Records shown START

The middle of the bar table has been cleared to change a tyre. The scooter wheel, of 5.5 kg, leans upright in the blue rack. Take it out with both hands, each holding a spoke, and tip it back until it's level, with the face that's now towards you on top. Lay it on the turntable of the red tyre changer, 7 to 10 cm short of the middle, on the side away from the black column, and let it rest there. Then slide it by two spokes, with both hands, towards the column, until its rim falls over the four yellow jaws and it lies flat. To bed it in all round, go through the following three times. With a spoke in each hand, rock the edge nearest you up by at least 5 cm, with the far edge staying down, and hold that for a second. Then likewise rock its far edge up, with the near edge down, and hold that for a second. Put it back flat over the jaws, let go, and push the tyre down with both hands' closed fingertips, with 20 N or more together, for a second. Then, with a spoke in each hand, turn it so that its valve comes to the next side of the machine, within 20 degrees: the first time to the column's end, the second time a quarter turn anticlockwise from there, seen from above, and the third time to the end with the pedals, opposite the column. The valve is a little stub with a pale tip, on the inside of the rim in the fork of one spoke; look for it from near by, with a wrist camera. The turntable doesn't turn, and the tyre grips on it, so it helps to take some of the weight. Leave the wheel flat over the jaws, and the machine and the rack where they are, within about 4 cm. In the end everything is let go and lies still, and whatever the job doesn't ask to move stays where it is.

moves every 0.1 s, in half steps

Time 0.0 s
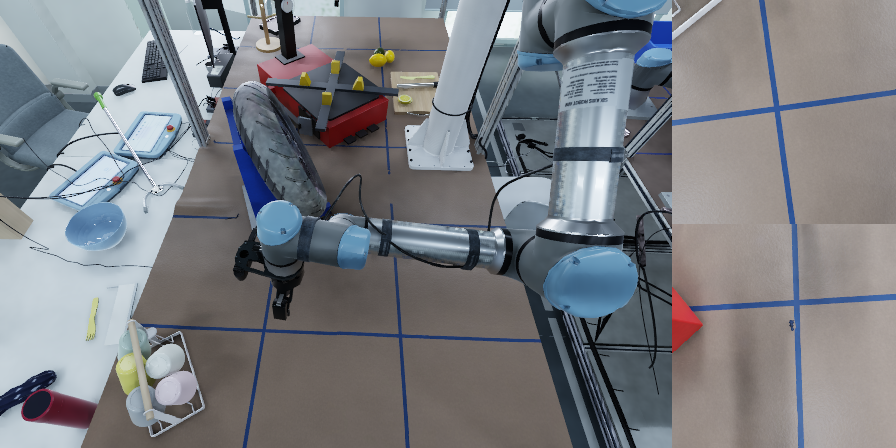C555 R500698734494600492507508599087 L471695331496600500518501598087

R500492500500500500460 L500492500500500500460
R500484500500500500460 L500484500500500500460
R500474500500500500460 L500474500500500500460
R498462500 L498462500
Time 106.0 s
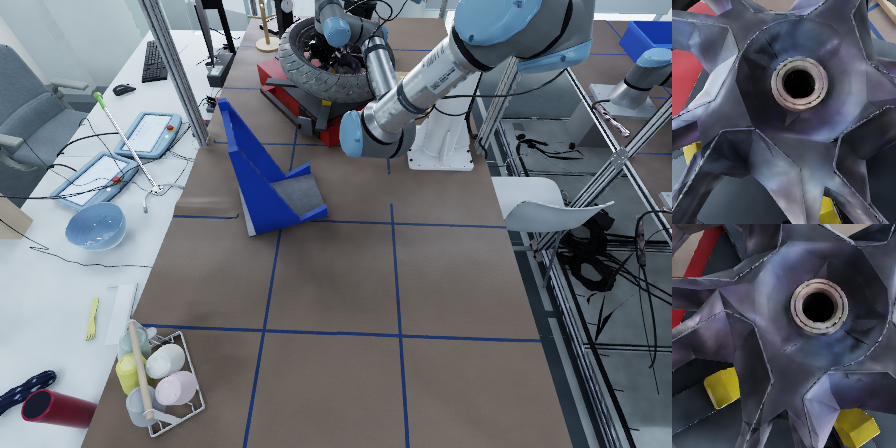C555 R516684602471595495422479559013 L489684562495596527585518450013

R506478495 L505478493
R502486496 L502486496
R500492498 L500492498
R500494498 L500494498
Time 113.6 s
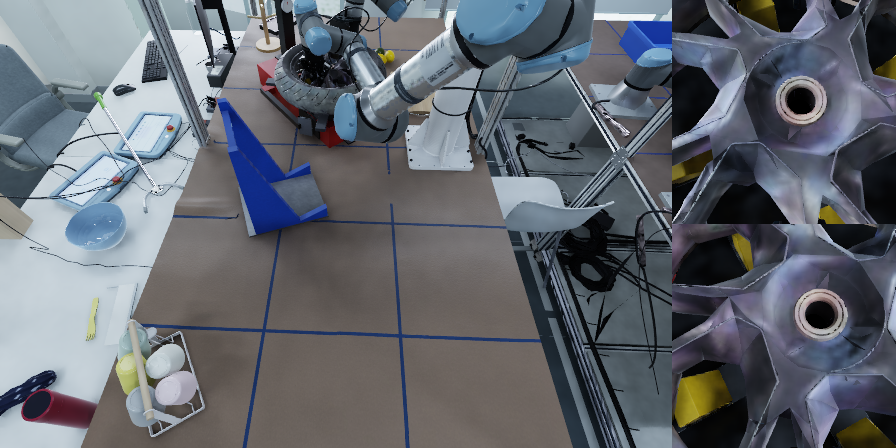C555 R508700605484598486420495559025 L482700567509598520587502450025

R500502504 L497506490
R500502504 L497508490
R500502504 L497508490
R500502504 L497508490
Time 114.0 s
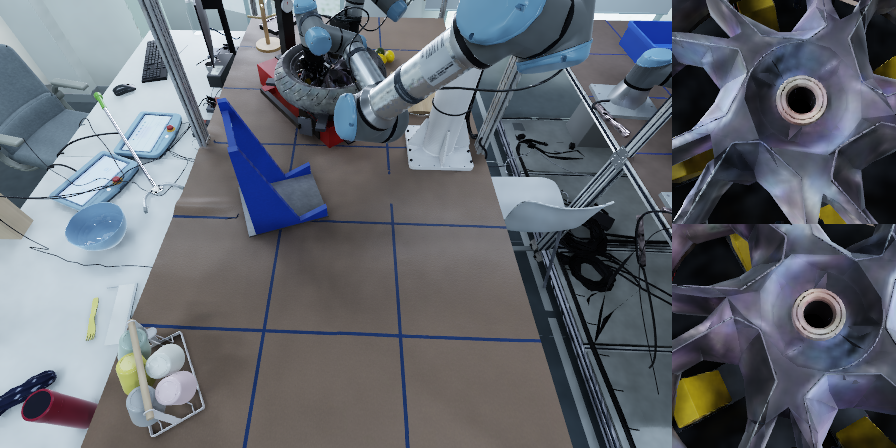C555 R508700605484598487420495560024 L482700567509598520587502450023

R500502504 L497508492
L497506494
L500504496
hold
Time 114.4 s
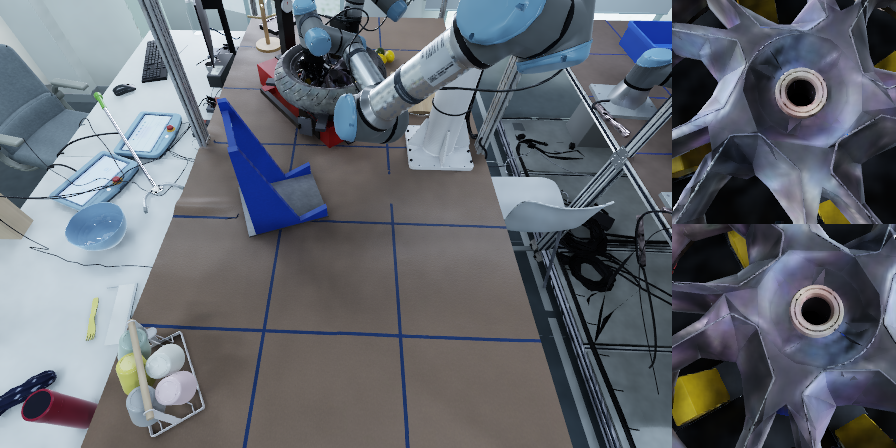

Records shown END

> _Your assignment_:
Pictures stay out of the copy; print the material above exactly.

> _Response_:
The middle of the bar table has been cleared to change a tyre. The scooter wheel, of 5.5 kg, leans upright in the blue rack. Take it out with both hands, each holding a spoke, and tip it back until it's level, with the face that's now towards you on top. Lay it on the turntable of the red tyre changer, 7 to 10 cm short of the middle, on the side away from the black column, and let it rest there. Then slide it by two spokes, with both hands, towards the column, until its rim falls over the four yellow jaws and it lies flat. To bed it in all round, go through the following three times. With a spoke in each hand, rock the edge nearest you up by at least 5 cm, with the far edge staying down, and hold that for a second. Then likewise rock its far edge up, with the near edge down, and hold that for a second. Put it back flat over the jaws, let go, and push the tyre down with both hands' closed fingertips, with 20 N or more together, for a second. Then, with a spoke in each hand, turn it so that its valve comes to the next side of the machine, within 20 degrees: the first time to the column's end, the second time a quarter turn anticlockwise from there, seen from above, and the third time to the end with the pedals, opposite the column. The valve is a little stub with a pale tip, on the inside of the rim in the fork of one spoke; look for it from near by, with a wrist camera. The turntable doesn't turn, and the tyre grips on it, so it helps to take some of the weight. Leave the wheel flat over the jaws, and the machine and the rack where they are, within about 4 cm. In the end everything is let go and lies still, and whatever the job doesn't ask to move stays where it is.

moves every 0.1 s, in half steps

Time 0.0 s
C555 R500698734494600492507508599087 L471695331496600500518501598087

R500492500500500500460 L500492500500500500460
R500484500500500500460 L500484500500500500460
R500474500500500500460 L500474500500500500460
R498462500 L498462500
Time 106.0 s
C555 R516684602471595495422479559013 L489684562495596527585518450013

R506478495 L505478493
R502486496 L502486496
R500492498 L500492498
R500494498 L500494498
Time 113.6 s
C555 R508700605484598486420495559025 L482700567509598520587502450025

R500502504 L497506490
R500502504 L497508490
R500502504 L497508490
R500502504 L497508490
Time 114.0 s
C555 R508700605484598487420495560024 L482700567509598520587502450023

R500502504 L497508492
L497506494
L500504496
hold
Time 114.4 s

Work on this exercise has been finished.